There is, in short, absolutely no good reason to use “Euro-American” over “Western”, and there are many reasons not to use it. Everything that’s wrong with “Western” as a term is even more wrong with “Euro-American”. I hope that someone will eventually come up with a brilliant alternative term that is actually superior to “Western”, and then I will be happy to embrace that. But the worthless “Euro-American” sure isn’t it. Let us banish “Euro-American” from our philosophical vocabularies. It should never have been there.
Donna Brown said:
I haven’t run across “Euro-American” as a substitute for “Western.” As you point out, that substitution makes no sense. I have used the term “Euro-American” in academic writing, but to mean “white American” only. However, “white” seems to be THE term now, so now I use it. That leaves “Euro-American” entirely out of consideration. As a Canadian, I would not certainly not consider “Euro-American” to apply to me even though I am white. I have also never called myself “white Canadian” but I guess that would apply; it isn’t a typical formulation, though, in Canada… Pushed to go beyond identifying as merely “Canadian” I would, like you, normally resort to “English Canadian,” a linguistic, not ethnic or racial category; it makes sense in Canada because the dominant Canadian split for a long time was English versus French. Nowadays, as you know, white Canadians are grouped under the term “settler” with other non-indigenous Canadians… again not a very precise term: for example, my ancestors were not settlers but, in my grandfather’s case, a forced-to-come, indentured “home child,” and in the others were later immigrants … We seem to lack good terms in Canada so perhaps you need to write a blog on your home country!!
Amod Lele said:
I think you already have an answer right there when you refer to “other non-indigenous Canadians”! When the need is to refer to people who are not indigenous, there’s a perfectly precise and easily understandable term for them, and it is… “non-indigenous”. Just as we can easily refer to people who are not white as “non-white”.
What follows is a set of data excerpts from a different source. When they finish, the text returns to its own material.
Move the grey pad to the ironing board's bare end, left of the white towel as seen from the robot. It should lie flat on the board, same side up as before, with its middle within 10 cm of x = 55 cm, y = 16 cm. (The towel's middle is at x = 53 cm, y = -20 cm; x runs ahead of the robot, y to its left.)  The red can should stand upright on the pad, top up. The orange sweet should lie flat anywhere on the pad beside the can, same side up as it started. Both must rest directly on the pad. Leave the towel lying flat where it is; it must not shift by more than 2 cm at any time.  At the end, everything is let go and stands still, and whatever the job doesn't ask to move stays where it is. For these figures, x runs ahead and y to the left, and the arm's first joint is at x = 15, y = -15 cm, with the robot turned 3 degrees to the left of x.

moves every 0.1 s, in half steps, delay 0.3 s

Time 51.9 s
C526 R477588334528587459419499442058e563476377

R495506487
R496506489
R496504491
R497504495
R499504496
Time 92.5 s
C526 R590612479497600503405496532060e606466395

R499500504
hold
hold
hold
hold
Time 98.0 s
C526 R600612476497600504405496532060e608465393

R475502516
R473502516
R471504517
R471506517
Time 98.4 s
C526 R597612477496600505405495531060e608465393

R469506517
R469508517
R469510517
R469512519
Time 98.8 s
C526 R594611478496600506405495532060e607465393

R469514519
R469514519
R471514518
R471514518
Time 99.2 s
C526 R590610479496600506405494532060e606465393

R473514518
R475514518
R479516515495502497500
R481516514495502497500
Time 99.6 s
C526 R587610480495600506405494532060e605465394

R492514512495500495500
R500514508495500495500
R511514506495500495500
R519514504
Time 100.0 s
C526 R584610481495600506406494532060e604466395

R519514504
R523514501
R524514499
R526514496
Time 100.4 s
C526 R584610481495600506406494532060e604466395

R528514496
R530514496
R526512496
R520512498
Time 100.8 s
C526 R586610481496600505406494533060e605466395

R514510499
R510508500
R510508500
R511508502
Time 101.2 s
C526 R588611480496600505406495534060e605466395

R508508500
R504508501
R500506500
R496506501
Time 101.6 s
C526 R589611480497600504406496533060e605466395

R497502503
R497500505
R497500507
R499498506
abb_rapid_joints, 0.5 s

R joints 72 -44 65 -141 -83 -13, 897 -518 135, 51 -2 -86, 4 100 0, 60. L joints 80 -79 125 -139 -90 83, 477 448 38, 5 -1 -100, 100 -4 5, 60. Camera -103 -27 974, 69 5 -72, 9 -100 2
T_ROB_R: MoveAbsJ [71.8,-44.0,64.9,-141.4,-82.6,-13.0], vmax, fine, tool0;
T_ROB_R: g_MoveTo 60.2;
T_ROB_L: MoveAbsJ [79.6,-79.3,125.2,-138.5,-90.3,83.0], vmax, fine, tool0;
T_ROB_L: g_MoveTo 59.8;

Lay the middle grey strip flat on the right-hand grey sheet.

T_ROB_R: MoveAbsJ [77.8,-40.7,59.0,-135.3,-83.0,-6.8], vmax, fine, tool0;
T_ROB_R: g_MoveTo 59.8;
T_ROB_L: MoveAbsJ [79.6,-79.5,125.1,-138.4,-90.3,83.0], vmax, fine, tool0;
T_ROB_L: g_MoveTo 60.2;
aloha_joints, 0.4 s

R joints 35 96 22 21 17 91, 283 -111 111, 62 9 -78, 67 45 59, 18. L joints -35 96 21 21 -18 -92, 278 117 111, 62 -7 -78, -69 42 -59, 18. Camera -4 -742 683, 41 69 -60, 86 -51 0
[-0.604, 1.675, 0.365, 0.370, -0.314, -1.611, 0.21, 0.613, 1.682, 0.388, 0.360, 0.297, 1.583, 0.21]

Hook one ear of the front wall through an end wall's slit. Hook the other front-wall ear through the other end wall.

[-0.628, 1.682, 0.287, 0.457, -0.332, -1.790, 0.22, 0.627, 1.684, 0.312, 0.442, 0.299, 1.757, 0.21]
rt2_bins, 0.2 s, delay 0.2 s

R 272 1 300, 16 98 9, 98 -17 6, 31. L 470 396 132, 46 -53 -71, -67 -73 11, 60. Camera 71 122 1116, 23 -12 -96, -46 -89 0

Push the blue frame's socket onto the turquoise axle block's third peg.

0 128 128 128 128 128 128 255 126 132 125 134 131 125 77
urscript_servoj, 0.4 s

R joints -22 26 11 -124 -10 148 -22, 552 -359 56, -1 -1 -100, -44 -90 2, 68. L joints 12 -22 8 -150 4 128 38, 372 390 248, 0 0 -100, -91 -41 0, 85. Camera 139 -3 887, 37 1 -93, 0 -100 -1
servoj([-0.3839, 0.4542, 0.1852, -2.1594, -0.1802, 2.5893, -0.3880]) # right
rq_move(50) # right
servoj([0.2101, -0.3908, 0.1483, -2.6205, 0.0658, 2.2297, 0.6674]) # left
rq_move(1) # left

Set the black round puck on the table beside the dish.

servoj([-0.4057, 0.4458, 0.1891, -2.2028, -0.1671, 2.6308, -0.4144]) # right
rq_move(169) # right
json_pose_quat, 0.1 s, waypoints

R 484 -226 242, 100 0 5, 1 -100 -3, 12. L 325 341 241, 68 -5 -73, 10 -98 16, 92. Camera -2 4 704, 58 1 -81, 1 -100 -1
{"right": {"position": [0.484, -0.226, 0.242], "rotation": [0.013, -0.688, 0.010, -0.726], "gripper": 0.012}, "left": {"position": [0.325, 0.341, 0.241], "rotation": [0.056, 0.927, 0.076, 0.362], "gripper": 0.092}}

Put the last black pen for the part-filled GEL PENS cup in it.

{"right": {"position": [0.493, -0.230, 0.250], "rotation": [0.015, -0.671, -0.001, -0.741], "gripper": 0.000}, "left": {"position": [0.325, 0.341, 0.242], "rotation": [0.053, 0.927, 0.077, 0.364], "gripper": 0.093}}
For some reason, the latest fashion tells us there’s somehow something wrong with referring to people as “non-“. I sometimes hear people say “we don’t want to be defined by what we’re not”, but I have bad news for them. “People of colour” and “settler” define people by what they’re not even MORE than “non-white” and “non-indigenous” do – because in their attempt to prettify and euphemize, they make it sound as if non-white or non-indigenous people have something in common other than being non-white or non-indigenous, whether or not we actually do. If anyone needs to use a term that groups together all the people who are not in any given category, then the ship of defining people by what they’re not has already sailed; they need to suck it up and use “non-“. Attempts to pretend otherwise by making up a different term just insult the intelligence of every party to the conversation.
… that’s my rant for the day.
LouisNC said:
I would be fascinated to see your reaction to J.J. McCullough’s analysis of the “Americanness” of Canadian culture. I’m not sure if he published it in written form, but he did talk about it on his YouTube channel. As I am unsure if posting links in the comments is frowned upon, I will give you the name of the video instead:
Why I don’t say “North American” (or: what is Canadian culture?)